KUBERNETES SECRETS VERSUS AWS SECRETS

In Kubernetes to store secrets we can use the kind Secret:

apiVersion: v1
kind: Secret
metadata:
  name: test-secret
type: Opaque
data:
  password: JdkDSIGhhdZ

However, using the kind SecretProviderClass offered multiple advantages in a Cloud context:

• Having a single file to configure the secrets allows one to manage them from a single place.

• Having secrets outside of the cluster eases the possible integration with external tools.

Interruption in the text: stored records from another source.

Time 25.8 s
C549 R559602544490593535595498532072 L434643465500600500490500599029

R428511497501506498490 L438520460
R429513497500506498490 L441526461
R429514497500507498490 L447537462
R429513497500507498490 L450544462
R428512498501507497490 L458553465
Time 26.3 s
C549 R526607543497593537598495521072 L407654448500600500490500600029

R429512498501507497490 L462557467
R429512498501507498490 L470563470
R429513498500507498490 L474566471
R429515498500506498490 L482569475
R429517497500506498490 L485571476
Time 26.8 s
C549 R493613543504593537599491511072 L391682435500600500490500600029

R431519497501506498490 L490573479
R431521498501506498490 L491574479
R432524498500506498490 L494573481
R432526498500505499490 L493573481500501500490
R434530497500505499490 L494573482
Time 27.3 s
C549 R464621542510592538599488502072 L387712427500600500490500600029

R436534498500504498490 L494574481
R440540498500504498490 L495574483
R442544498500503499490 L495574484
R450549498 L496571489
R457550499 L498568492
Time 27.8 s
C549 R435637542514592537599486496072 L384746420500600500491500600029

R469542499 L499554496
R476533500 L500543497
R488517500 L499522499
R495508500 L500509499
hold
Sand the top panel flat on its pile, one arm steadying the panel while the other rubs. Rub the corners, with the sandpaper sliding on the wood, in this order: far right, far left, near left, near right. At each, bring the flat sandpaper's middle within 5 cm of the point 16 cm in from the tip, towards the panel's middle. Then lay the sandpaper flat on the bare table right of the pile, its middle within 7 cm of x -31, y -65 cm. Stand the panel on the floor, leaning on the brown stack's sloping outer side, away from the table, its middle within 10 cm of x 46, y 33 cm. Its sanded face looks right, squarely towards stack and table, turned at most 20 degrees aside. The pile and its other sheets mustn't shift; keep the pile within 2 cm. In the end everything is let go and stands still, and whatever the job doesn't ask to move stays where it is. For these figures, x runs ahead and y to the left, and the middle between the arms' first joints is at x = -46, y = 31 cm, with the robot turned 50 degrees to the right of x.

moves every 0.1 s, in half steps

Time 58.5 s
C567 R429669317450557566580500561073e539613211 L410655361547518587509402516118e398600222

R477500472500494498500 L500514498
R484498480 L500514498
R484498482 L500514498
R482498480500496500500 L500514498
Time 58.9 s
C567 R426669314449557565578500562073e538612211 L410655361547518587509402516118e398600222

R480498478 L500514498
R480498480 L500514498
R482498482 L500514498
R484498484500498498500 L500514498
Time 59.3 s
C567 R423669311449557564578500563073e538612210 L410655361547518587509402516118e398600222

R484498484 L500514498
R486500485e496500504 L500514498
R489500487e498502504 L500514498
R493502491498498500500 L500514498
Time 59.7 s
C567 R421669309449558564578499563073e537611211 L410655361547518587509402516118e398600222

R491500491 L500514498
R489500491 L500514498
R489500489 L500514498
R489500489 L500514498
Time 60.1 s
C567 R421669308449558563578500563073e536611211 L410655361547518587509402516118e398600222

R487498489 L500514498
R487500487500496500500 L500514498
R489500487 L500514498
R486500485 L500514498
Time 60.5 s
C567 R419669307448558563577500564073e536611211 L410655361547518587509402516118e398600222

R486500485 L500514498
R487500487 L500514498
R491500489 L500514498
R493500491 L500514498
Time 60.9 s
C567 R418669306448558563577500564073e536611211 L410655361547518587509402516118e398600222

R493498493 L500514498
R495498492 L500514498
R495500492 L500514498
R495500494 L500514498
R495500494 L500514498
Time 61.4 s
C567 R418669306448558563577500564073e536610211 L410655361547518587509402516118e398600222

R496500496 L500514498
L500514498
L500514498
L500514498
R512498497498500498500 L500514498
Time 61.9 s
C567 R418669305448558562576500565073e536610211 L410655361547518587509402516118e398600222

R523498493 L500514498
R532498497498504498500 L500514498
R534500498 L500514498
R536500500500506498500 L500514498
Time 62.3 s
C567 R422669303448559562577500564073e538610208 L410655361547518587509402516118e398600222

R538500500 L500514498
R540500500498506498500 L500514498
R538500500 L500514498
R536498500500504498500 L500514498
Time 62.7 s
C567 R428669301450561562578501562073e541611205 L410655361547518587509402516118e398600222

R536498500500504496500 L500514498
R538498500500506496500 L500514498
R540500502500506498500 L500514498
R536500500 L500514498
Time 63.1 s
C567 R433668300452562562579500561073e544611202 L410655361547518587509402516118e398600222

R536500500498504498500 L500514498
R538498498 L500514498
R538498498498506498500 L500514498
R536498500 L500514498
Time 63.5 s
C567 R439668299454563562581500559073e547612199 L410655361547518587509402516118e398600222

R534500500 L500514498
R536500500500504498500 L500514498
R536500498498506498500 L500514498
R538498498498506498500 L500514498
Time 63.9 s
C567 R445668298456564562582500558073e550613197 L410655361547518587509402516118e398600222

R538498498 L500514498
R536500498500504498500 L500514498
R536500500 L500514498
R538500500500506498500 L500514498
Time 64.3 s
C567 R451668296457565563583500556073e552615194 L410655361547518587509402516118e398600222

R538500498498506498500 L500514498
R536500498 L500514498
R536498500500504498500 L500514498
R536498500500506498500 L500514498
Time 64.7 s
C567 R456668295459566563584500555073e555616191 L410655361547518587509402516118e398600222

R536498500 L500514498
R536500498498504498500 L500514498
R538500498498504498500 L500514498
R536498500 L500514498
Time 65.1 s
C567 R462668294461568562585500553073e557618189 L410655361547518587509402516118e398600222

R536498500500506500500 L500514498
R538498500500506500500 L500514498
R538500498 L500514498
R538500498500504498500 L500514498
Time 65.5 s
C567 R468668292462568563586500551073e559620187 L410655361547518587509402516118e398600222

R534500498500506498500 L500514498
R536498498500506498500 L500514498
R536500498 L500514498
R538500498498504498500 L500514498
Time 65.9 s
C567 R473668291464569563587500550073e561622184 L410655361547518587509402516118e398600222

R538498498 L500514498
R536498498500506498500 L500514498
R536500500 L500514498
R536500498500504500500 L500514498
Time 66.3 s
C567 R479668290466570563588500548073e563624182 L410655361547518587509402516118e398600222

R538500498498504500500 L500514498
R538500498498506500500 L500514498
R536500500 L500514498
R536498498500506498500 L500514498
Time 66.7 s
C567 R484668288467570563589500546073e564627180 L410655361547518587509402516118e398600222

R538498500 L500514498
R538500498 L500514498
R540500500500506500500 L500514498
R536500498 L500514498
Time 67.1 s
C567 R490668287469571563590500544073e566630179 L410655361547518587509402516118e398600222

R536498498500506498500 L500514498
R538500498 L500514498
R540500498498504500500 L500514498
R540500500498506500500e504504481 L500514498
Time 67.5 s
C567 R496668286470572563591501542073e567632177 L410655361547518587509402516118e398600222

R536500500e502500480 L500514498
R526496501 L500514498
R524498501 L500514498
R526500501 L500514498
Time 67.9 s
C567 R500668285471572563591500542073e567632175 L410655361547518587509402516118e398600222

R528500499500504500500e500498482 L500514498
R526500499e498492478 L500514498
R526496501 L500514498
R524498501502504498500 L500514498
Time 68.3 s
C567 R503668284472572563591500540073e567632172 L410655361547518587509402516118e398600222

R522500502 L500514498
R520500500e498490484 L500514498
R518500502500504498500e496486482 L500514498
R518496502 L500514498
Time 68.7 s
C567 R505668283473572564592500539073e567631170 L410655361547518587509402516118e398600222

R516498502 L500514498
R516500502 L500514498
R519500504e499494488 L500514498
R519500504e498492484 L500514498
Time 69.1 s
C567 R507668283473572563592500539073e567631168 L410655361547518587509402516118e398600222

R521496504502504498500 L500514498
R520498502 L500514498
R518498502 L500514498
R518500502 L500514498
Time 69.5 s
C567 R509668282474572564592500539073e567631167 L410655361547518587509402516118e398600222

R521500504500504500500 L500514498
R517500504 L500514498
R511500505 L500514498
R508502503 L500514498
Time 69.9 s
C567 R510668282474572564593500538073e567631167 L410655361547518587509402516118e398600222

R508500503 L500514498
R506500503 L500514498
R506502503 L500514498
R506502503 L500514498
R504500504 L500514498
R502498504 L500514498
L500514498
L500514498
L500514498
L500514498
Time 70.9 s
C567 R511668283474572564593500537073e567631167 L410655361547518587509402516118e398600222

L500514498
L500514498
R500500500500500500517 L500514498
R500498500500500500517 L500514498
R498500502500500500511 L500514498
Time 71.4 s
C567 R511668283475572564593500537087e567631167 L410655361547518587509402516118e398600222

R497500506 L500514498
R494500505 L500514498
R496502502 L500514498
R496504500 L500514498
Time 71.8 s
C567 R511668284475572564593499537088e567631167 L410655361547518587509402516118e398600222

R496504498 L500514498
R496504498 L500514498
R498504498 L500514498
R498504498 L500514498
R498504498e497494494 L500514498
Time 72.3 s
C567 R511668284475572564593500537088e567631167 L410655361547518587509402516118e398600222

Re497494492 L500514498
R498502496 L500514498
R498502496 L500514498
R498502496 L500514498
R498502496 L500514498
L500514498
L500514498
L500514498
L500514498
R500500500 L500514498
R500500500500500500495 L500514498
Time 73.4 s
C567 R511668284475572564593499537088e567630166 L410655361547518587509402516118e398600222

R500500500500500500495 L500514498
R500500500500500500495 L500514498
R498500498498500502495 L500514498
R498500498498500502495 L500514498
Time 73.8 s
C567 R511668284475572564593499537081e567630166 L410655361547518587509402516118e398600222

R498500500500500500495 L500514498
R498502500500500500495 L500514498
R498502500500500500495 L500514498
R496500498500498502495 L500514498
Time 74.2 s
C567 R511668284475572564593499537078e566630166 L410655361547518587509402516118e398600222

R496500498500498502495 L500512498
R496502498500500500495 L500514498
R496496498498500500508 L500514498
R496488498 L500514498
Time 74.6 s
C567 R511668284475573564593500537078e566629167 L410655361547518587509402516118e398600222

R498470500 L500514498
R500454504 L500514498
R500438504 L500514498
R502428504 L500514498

It is also very easy to share a secret across several Kubernetes namespaces and to keep it in sync.
  This externalisation allows also delegating the creation of the secret to an Infrastructure as Code (IaC) tool for example. This way there is no need to find a solution to access Kubernetes’ API (often in private subnets) to create secrets and keep them up to date.

• Using AWS Secrets Manager or AWS SSM Parameter Store from an EKS cluster in correlation with Kubernetes service accounts allows fined grain control over who can access which secrets. It is also easily possible to define groups of secrets with a reusable list of secrets.

PREREQUISITES

To utilise Amazon Secrets Manager or AWS SSM Parameter Store from Kubernetes, additional configuration is necessary.

We must do the following:

• An IAM policy, with permissions to retrieve secrets from Secret Manager.

• Create Secrets in Secretsmanager below are the supported Secret Types

  • A Secrets Manager simple secret (a plain text secret)

  • A Secrets Manager JSON formatted secret (the secret is the whole JSON).

  • An SSM Parameter Store parameter.

• To connect IAM roles with Kubernetes ServiceAccounts, create an OpenID Connect identity provider

• Install the Kubernetes Secrets Store CSI Driver

• Install the AWS Secrets and Configuration Provider (ASCP)

• Install the Reloader

IAM role and policy

Then we need to create an IAM policy and an IAM role to be used by a service account. Use IAM roles for service accounts (IRSA) to limit secret access to your pods. By setting this up, the provider will retrieve the pod identity and exchange this identity for an IAM role. AWS Secrets and Config provider (ASCP) will then assume the IAM role of the pod and only retrieve secrets from Secrets Manager that the pod is authorized to access. This prevents the container from accessing secrets that are intended for another container that belongs to another pod.

A service account provides an identity for processes that run in a Pod. These processes will have the permissions of the AWS IAM role attached to the service account.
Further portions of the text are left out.